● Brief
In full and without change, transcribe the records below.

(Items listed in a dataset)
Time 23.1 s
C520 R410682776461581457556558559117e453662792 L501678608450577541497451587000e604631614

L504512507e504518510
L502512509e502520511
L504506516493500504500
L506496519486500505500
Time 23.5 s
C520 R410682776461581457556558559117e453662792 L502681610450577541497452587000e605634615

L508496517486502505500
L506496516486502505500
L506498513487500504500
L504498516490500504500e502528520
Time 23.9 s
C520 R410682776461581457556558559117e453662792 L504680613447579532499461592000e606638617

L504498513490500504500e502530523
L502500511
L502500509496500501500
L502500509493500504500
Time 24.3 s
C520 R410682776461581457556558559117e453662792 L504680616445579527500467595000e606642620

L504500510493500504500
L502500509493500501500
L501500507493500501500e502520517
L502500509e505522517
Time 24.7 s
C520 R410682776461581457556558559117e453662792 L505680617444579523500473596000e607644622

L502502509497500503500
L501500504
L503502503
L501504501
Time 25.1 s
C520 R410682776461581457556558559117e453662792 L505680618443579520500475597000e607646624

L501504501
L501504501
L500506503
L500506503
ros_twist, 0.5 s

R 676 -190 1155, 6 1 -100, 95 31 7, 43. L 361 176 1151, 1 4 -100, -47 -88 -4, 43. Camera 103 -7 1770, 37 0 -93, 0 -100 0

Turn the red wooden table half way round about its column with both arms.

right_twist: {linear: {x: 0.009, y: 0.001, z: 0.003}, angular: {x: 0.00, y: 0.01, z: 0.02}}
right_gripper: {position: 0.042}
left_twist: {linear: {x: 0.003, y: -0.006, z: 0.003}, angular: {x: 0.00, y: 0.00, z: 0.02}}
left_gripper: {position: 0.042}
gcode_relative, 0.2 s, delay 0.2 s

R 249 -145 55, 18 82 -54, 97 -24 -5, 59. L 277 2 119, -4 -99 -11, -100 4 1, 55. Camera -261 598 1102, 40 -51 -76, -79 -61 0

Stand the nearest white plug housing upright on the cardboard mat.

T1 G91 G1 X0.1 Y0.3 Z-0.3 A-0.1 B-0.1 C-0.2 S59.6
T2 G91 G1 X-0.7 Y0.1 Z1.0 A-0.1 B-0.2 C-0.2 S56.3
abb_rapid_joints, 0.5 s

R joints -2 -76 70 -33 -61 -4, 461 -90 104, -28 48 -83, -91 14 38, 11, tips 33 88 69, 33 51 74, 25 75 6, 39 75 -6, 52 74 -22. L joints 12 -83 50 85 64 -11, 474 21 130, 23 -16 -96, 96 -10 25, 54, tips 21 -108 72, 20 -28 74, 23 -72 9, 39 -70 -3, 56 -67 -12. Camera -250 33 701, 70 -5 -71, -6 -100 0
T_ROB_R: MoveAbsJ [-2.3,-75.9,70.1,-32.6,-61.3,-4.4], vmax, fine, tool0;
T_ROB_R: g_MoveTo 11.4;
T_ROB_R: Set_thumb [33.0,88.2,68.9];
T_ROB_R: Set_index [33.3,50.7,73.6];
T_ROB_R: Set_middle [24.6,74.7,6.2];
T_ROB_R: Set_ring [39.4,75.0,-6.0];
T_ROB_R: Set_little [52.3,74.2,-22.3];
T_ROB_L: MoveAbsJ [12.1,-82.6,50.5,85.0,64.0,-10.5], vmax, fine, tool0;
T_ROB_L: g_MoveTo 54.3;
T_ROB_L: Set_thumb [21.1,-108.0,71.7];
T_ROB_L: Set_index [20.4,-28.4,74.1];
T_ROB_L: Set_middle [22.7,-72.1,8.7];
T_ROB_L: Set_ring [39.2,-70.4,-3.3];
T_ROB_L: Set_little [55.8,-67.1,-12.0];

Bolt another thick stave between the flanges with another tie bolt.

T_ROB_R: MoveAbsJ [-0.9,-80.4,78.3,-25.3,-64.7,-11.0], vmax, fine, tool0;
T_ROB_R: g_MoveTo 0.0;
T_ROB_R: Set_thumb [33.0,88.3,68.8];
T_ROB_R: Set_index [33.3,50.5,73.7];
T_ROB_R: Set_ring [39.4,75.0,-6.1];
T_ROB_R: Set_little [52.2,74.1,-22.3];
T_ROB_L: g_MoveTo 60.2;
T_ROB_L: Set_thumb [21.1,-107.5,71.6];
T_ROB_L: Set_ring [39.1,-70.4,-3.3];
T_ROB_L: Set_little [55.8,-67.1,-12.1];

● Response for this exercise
Time 23.1 s
C520 R410682776461581457556558559117e453662792 L501678608450577541497451587000e604631614

L504512507e504518510
L502512509e502520511
L504506516493500504500
L506496519486500505500
Time 23.5 s
C520 R410682776461581457556558559117e453662792 L502681610450577541497452587000e605634615

L508496517486502505500
L506496516486502505500
L506498513487500504500
L504498516490500504500e502528520
Time 23.9 s
C520 R410682776461581457556558559117e453662792 L504680613447579532499461592000e606638617

L504498513490500504500e502530523
L502500511
L502500509496500501500
L502500509493500504500
Time 24.3 s
C520 R410682776461581457556558559117e453662792 L504680616445579527500467595000e606642620

L504500510493500504500
L502500509493500501500
L501500507493500501500e502520517
L502500509e505522517
Time 24.7 s
C520 R410682776461581457556558559117e453662792 L505680617444579523500473596000e607644622

L502502509497500503500
L501500504
L503502503
L501504501
Time 25.1 s
C520 R410682776461581457556558559117e453662792 L505680618443579520500475597000e607646624

L501504501
L501504501
L500506503
L500506503
ros_twist, 0.5 s

R 676 -190 1155, 6 1 -100, 95 31 7, 43. L 361 176 1151, 1 4 -100, -47 -88 -4, 43. Camera 103 -7 1770, 37 0 -93, 0 -100 0

Turn the red wooden table half way round about its column with both arms.

right_twist: {linear: {x: 0.009, y: 0.001, z: 0.003}, angular: {x: 0.00, y: 0.01, z: 0.02}}
right_gripper: {position: 0.042}
left_twist: {linear: {x: 0.003, y: -0.006, z: 0.003}, angular: {x: 0.00, y: 0.00, z: 0.02}}
left_gripper: {position: 0.042}
gcode_relative, 0.2 s, delay 0.2 s

R 249 -145 55, 18 82 -54, 97 -24 -5, 59. L 277 2 119, -4 -99 -11, -100 4 1, 55. Camera -261 598 1102, 40 -51 -76, -79 -61 0

Stand the nearest white plug housing upright on the cardboard mat.

T1 G91 G1 X0.1 Y0.3 Z-0.3 A-0.1 B-0.1 C-0.2 S59.6
T2 G91 G1 X-0.7 Y0.1 Z1.0 A-0.1 B-0.2 C-0.2 S56.3
abb_rapid_joints, 0.5 s

R joints -2 -76 70 -33 -61 -4, 461 -90 104, -28 48 -83, -91 14 38, 11, tips 33 88 69, 33 51 74, 25 75 6, 39 75 -6, 52 74 -22. L joints 12 -83 50 85 64 -11, 474 21 130, 23 -16 -96, 96 -10 25, 54, tips 21 -108 72, 20 -28 74, 23 -72 9, 39 -70 -3, 56 -67 -12. Camera -250 33 701, 70 -5 -71, -6 -100 0
T_ROB_R: MoveAbsJ [-2.3,-75.9,70.1,-32.6,-61.3,-4.4], vmax, fine, tool0;
T_ROB_R: g_MoveTo 11.4;
T_ROB_R: Set_thumb [33.0,88.2,68.9];
T_ROB_R: Set_index [33.3,50.7,73.6];
T_ROB_R: Set_middle [24.6,74.7,6.2];
T_ROB_R: Set_ring [39.4,75.0,-6.0];
T_ROB_R: Set_little [52.3,74.2,-22.3];
T_ROB_L: MoveAbsJ [12.1,-82.6,50.5,85.0,64.0,-10.5], vmax, fine, tool0;
T_ROB_L: g_MoveTo 54.3;
T_ROB_L: Set_thumb [21.1,-108.0,71.7];
T_ROB_L: Set_index [20.4,-28.4,74.1];
T_ROB_L: Set_middle [22.7,-72.1,8.7];
T_ROB_L: Set_ring [39.2,-70.4,-3.3];
T_ROB_L: Set_little [55.8,-67.1,-12.0];

Bolt another thick stave between the flanges with another tie bolt.

T_ROB_R: MoveAbsJ [-0.9,-80.4,78.3,-25.3,-64.7,-11.0], vmax, fine, tool0;
T_ROB_R: g_MoveTo 0.0;
T_ROB_R: Set_thumb [33.0,88.3,68.8];
T_ROB_R: Set_index [33.3,50.5,73.7];
T_ROB_R: Set_ring [39.4,75.0,-6.1];
T_ROB_R: Set_little [52.2,74.1,-22.3];
T_ROB_L: g_MoveTo 60.2;
T_ROB_L: Set_thumb [21.1,-107.5,71.6];
T_ROB_L: Set_ring [39.1,-70.4,-3.3];
T_ROB_L: Set_little [55.8,-67.1,-12.1];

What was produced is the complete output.